Son 20 yılda aynı zamanda eğitimin önündeki katsayı, başörtüsü gibi antidemokratik engellerin de kaldırıldığını ifade eden Özer, şunları kaydetti:
"Gelinen noktada, son 20 yılın sonunda, 2016 yılından itibaren ortaokullardaki kız çocuklarının okullaşma oranları erkek çocuklarını geçti. Yükseköğretimdeki kadınların okullaşma oranları 2014 yılından itibaren erkekleri geçti. Ortaöğretimdeki okullaşma oranı birbirine yaklaştı. Demek ki imkan verildiği zaman bu memleketin okumayla ilgili kız çocuğunun, erkek çocuğunun hiçbir problemi yok yani. Yeter ki imkan verilsin. Yeter ki ayrımcılık yapılmasın. İşte son 20 yıl bu anlamda eğitim sistemindeki en demokratik dönemdir çünkü bu milletin vatandaşının çocuğu cinsiyetine göre, mezhebine göre, farklı siyasi görüşüne göre hiçbir ayrımcılığa uğramadan sıralarda kendisine yer bulabilmiştir. Onun için yüzde 90'ın üzerine çıkmıştır."
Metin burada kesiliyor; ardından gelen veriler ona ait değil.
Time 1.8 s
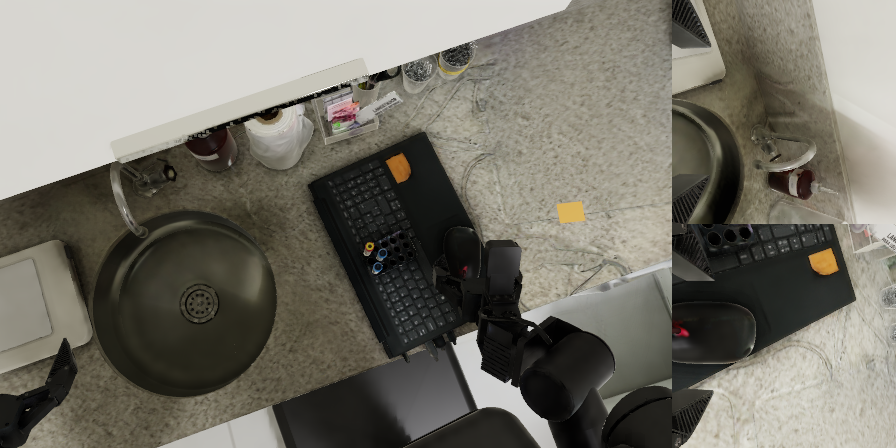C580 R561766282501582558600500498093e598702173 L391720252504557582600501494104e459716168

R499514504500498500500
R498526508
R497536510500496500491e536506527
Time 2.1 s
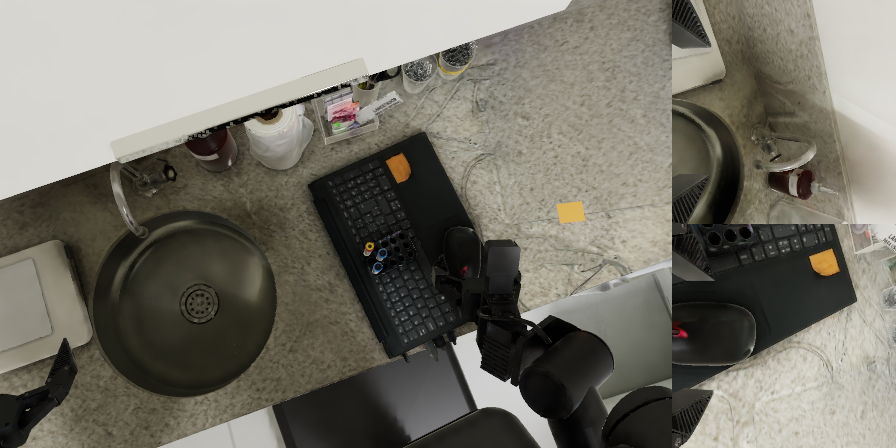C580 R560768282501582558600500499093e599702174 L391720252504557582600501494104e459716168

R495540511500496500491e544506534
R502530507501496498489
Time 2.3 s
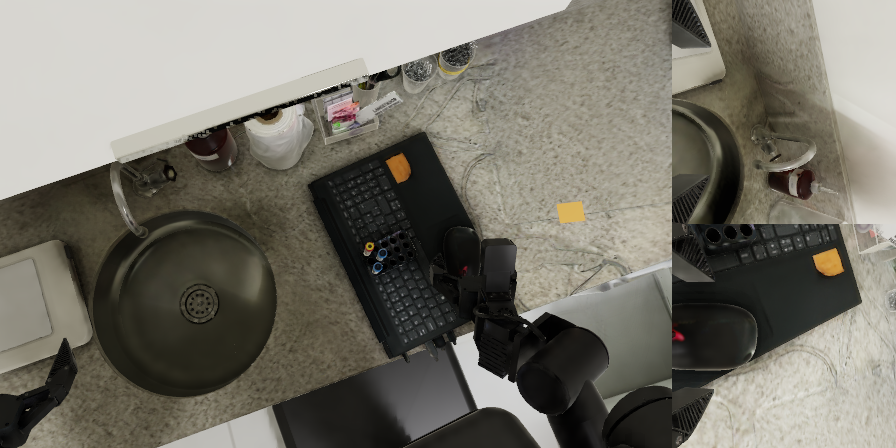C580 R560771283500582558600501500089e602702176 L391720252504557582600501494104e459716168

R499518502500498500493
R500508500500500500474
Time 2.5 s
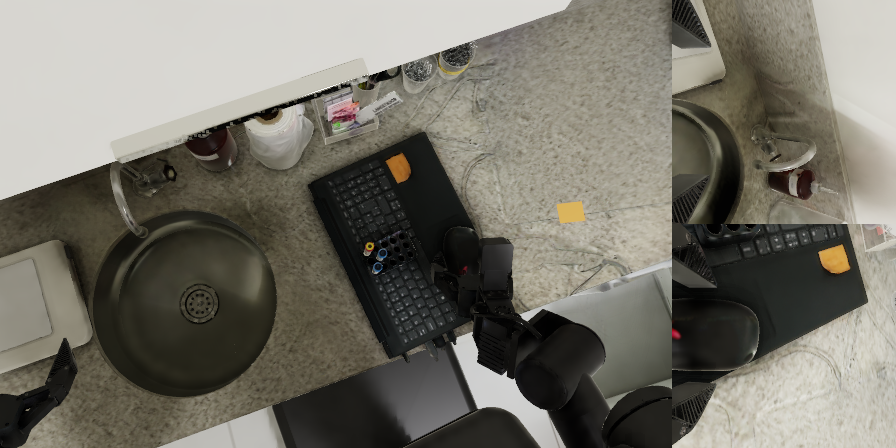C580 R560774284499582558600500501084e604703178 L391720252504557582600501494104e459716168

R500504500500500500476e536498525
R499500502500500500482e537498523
- "Mesleki eğitime önem veriyoruz"
Bir diğer önemli konunun mesleki eğitim olduğunu vurgulayan Özer, katsayı uygulaması sonrası hiçbir yere yerleşemeyen öğrencilerin gittiği bir okul türü haline gelen okulları güçlendirmek için çalışmalar yapıldığını anlattı.
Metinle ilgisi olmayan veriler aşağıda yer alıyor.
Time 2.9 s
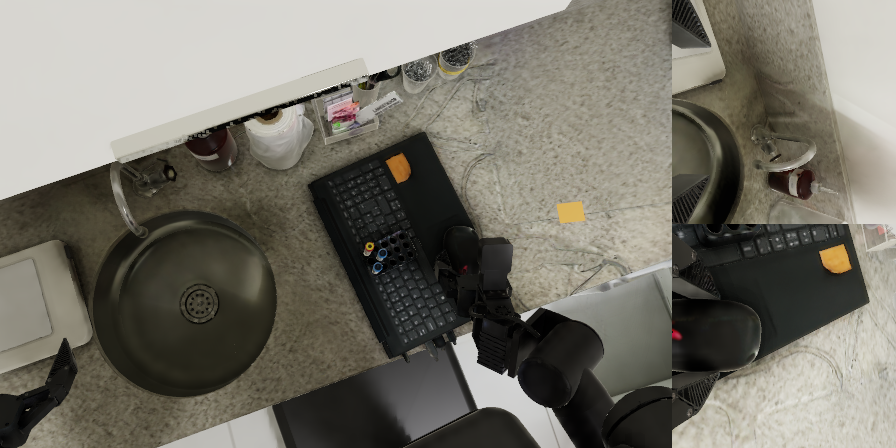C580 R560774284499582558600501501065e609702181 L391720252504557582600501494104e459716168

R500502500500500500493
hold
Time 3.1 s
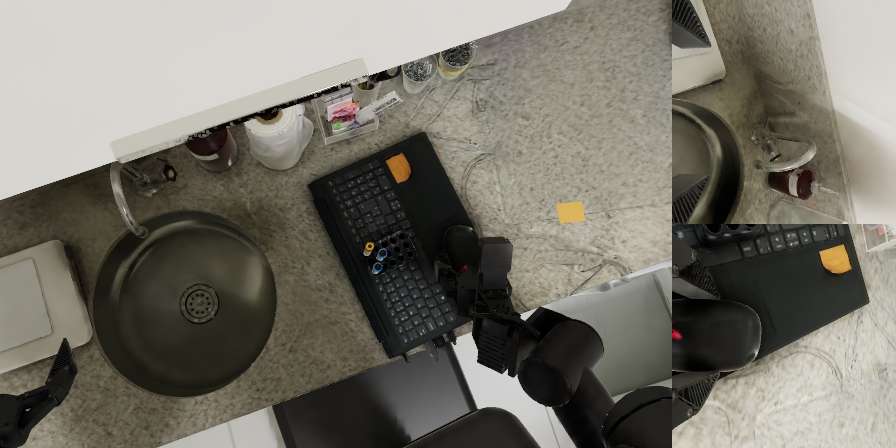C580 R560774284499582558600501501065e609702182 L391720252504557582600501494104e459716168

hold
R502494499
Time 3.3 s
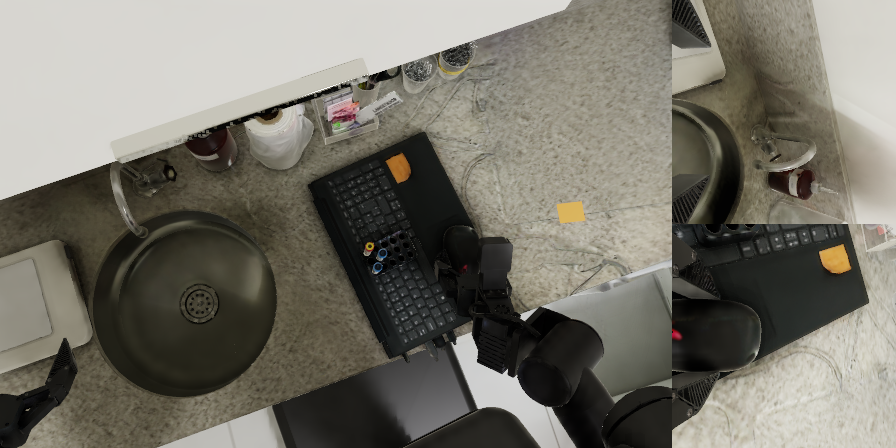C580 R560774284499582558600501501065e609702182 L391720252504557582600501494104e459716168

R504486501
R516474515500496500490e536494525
Özer, mesleki eğitimde müfredat, öğrencilerin beceri eğitimleri, öğretmenlerin işbaşı ve mesleki gelişim eğitimlerinin sektör temsilcileriyle planlandığını dile getirerek, eğitim verilen tüm alanlarda TOBB, ATO, ASO, İTO, İSO, ASELSAN gibi sektörün en güçlü temsilcileriyle iş birliği yapıldığını, sektörden de mezunlar için istihdamda öncelik talep ettiklerini ifade etti.
Meslek liselerinde üretim kapasitesinin de artırıldığına işaret eden Özer, "Meslek liselerinde 200 milyonlarla aldığımız üretim kapasitesini 2021 yılında 1,2 milyara çıkardık. Hem öğretmenlerimiz hem de öğrencilerimiz müstefit oldu çünkü katkıları ölçüsünde onlar da pay aldılar. Öğrencilerimiz 50 milyona yakın bir pay aldı. Öğretmenlerimiz de 112 milyona yakın pay aldılar ama en kritik olan şey eğitimin kalitesi arttı. Öğrenciler yaparak ve üreterek öğrenmeye başladılar." diye konuştu.
Meslek liselerinin üretim kapasitesinin daha da artırılacağını dile getiren Özer, "Cumhurbaşkanımız, 2022 hedefimizi 1,5 milyar olarak açıklamıştı. 8 ayda 1 milyar 75 milyona ulaştık. Muhtemelen 1,5 milyarı da aşacağız." dedi.
Bakan Özer, programı kapsamında daha sonra Kütahya Belediyesini ve AK Parti Kütahya İl Teşkilatını ziyaret etti.